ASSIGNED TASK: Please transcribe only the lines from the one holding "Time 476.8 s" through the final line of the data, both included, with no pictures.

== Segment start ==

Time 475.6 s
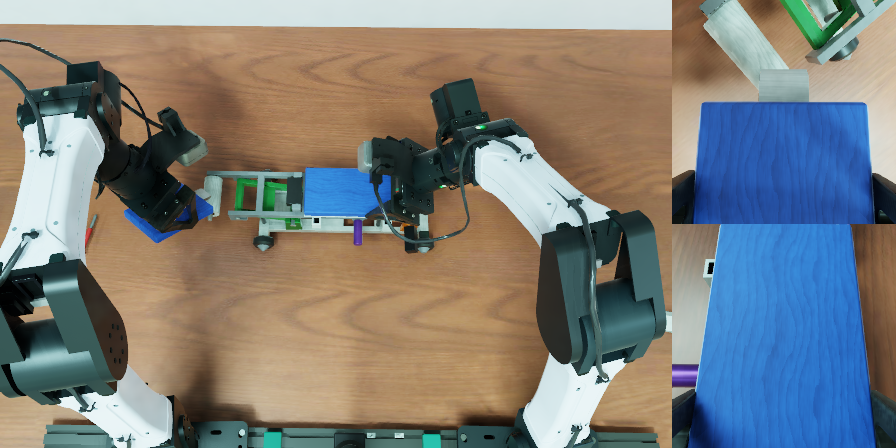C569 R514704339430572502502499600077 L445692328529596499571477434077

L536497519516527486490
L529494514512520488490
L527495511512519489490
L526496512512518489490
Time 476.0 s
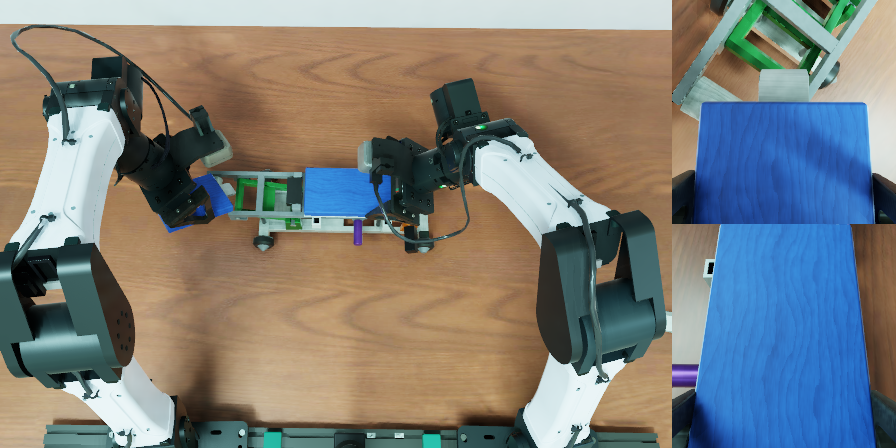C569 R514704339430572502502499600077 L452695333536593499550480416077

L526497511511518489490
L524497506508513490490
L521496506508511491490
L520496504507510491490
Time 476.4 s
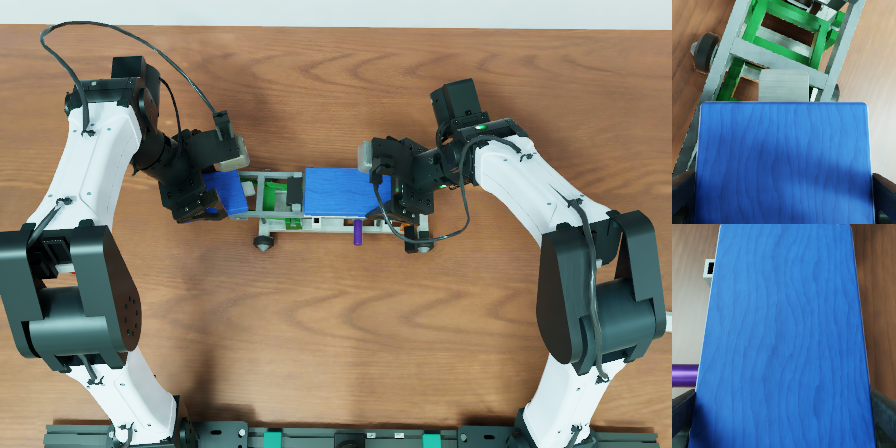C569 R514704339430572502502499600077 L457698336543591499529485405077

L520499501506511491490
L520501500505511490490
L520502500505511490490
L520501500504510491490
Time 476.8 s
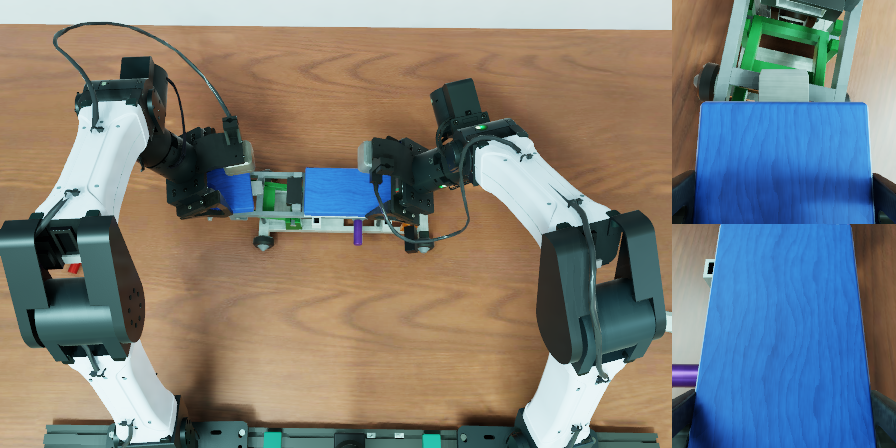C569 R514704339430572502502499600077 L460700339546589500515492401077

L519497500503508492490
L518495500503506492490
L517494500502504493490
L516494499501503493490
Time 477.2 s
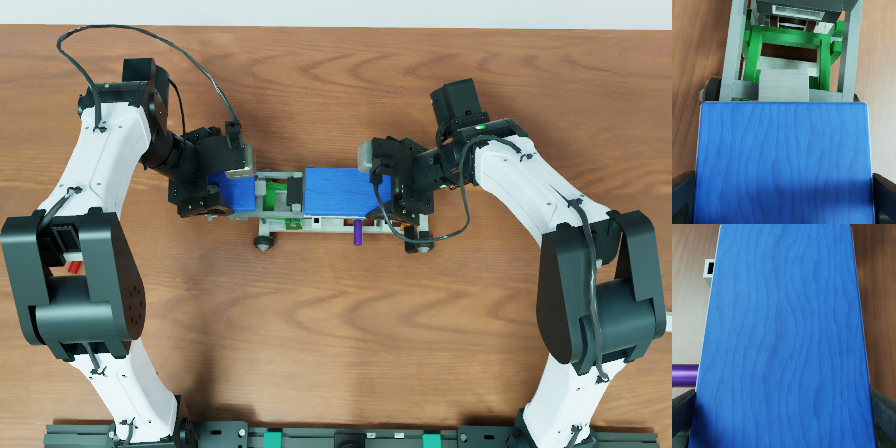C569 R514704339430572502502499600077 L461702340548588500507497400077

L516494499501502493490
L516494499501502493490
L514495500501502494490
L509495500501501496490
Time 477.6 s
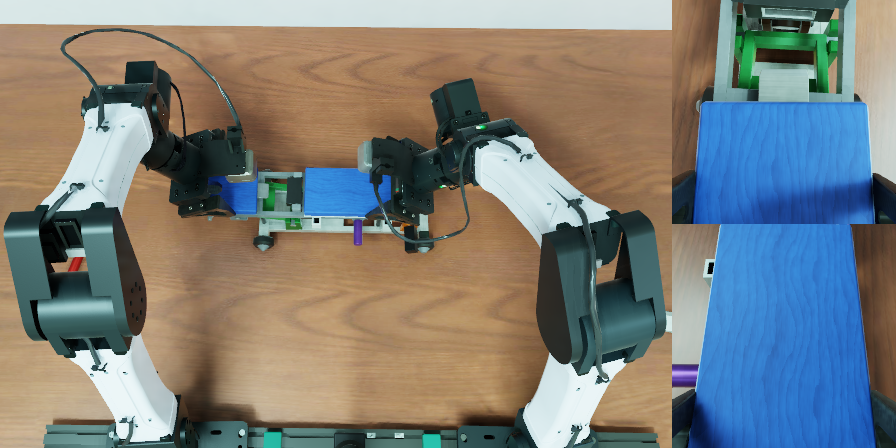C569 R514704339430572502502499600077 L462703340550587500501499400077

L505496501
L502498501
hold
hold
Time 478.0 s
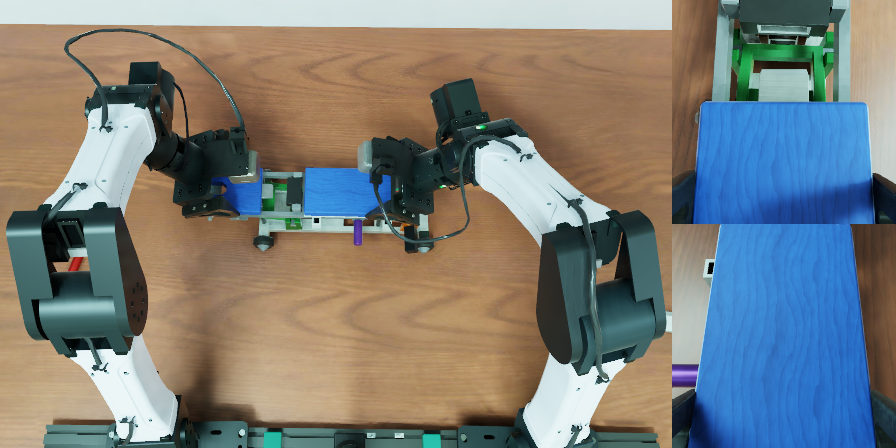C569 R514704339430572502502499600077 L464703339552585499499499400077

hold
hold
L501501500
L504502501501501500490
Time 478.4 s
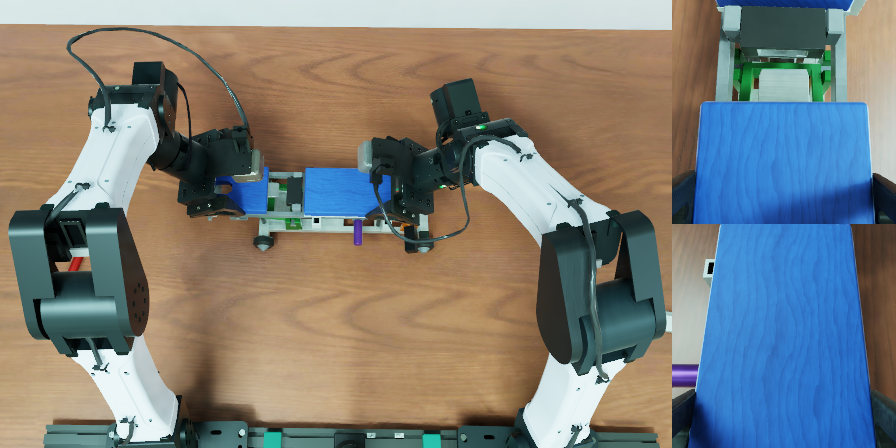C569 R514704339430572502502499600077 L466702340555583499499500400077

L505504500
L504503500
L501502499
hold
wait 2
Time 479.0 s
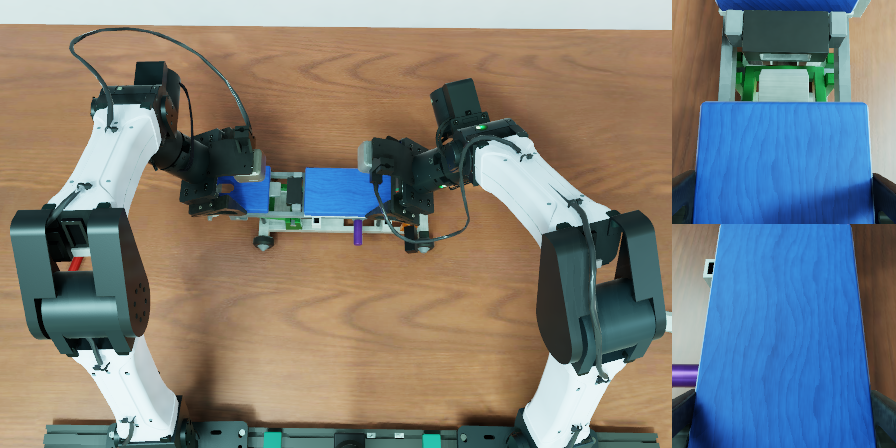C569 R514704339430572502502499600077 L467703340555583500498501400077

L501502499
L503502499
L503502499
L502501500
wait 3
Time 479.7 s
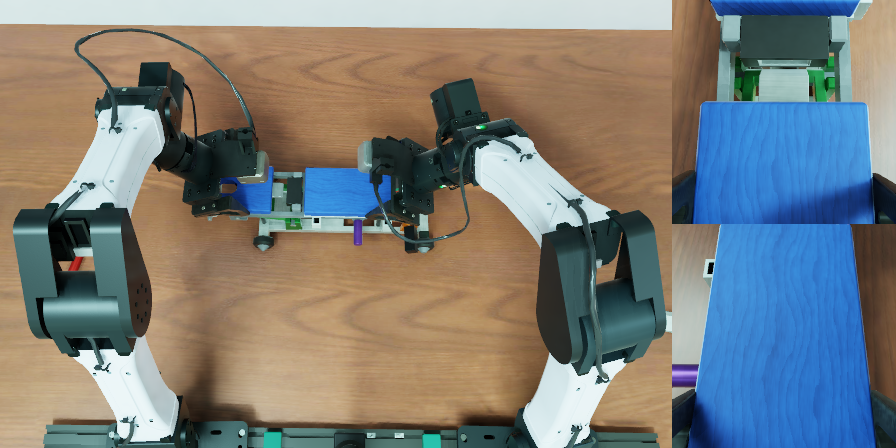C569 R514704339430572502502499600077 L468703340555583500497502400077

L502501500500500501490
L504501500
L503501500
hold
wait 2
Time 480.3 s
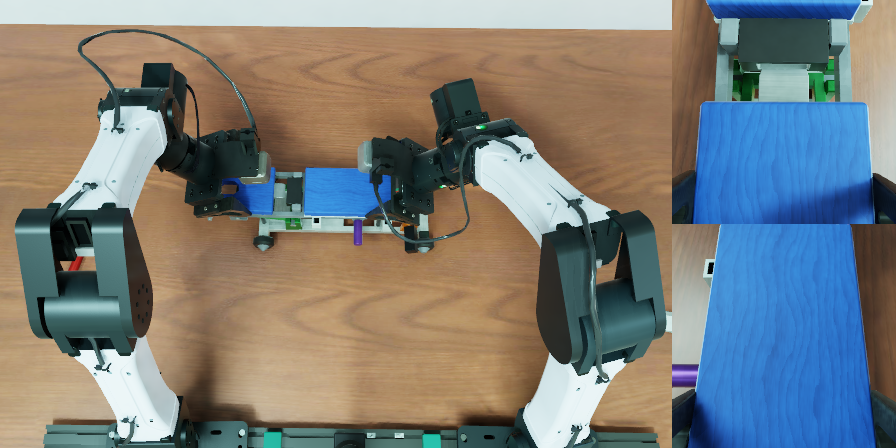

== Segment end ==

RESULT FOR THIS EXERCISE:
Time 476.8 s
C569 R514704339430572502502499600077 L460700339546589500515492401077

L519497500503508492490
L518495500503506492490
L517494500502504493490
L516494499501503493490
Time 477.2 s
C569 R514704339430572502502499600077 L461702340548588500507497400077

L516494499501502493490
L516494499501502493490
L514495500501502494490
L509495500501501496490
Time 477.6 s
C569 R514704339430572502502499600077 L462703340550587500501499400077

L505496501
L502498501
hold
hold
Time 478.0 s
C569 R514704339430572502502499600077 L464703339552585499499499400077

hold
hold
L501501500
L504502501501501500490
Time 478.4 s
C569 R514704339430572502502499600077 L466702340555583499499500400077

L505504500
L504503500
L501502499
hold
wait 2
Time 479.0 s
C569 R514704339430572502502499600077 L467703340555583500498501400077

L501502499
L503502499
L503502499
L502501500
wait 3
Time 479.7 s
C569 R514704339430572502502499600077 L468703340555583500497502400077

L502501500500500501490
L504501500
L503501500
hold
wait 2
Time 480.3 s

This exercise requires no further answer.